Entah apa saja yang telah aku lewati, dahulu hatiku rasanya masih saja terkunci, di tempat yang tak ku tahu pasti. Tiba di sini bagai sebuah takdir, sebuah rasa tiba-tiba mengalir, hangatnya menjalar hingga buatku berpikir, apakah semua ini adalah akhir dari sebuah tabir? Beban yang menghimpit hilang begitu saja tanpa pamit.

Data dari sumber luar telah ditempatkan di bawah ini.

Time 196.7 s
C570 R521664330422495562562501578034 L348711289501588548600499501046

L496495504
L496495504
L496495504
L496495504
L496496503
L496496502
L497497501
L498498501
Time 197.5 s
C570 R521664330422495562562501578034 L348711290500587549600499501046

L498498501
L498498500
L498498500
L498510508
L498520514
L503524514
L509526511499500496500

“Apa kini masih terasa berat? Atau malah hatimu menghangat? Melihat dari auramu nampaknya hatimu jadi meghangat. Akhirnya aku melakukan sesuatu yang tepat dengan membawamu kembali ke tampat ini.”
Tanpa banyak kata kami mengakhiri perjalanan hari ini dengan hati yang lebih ringan, bukan kami, mungkin lebih tepatnya diriku. Diriku yang telah mampu terlepas dari jerat luka tak kasat mata yang membelenggu jiwaku.
“Hari ini cantikmu memancar lebih cerah dari hari-hari lainnya. Teruslah bahagia, karena kau pantas bahagia, dan aku pun akan selalu bahagia bersama denganmu.”
Sisa perjalanan kami diisi dengan napak tilas perjalanan masa kecilku. Kami berdua mengunjungi Taman Soekasada Ujung di mana terdapat bangunan peninggalan Kerajaan Karangasem yang dahulu digunakan sebagai tempat peristirahatan, selanjutnya kami mengunjungi Tirta Gangga yang juga merupakan peninggalan kerajaan yang dahulu dipergunakan sebagai lokasi pemandian. Serta kami mencoba berbagai kuliner khas Pulau Dewata. Kami mengakhiri perjalan kami kali ini dengan indah.
Aku berjanji, akan membuka peluang lagi untuk pulang, aku tak akan izinkan luka kembali datang. Meskipun belum hilang, jiwaku telah siap kembali bertualang, dengan dia si pejuang yang telah berhasil memenangkan hatiku serta mengembalikan jiwaku. Menghadapi luka tak selamanya berujung petaka, kau malah akan terlepas dari belenggu sengsara.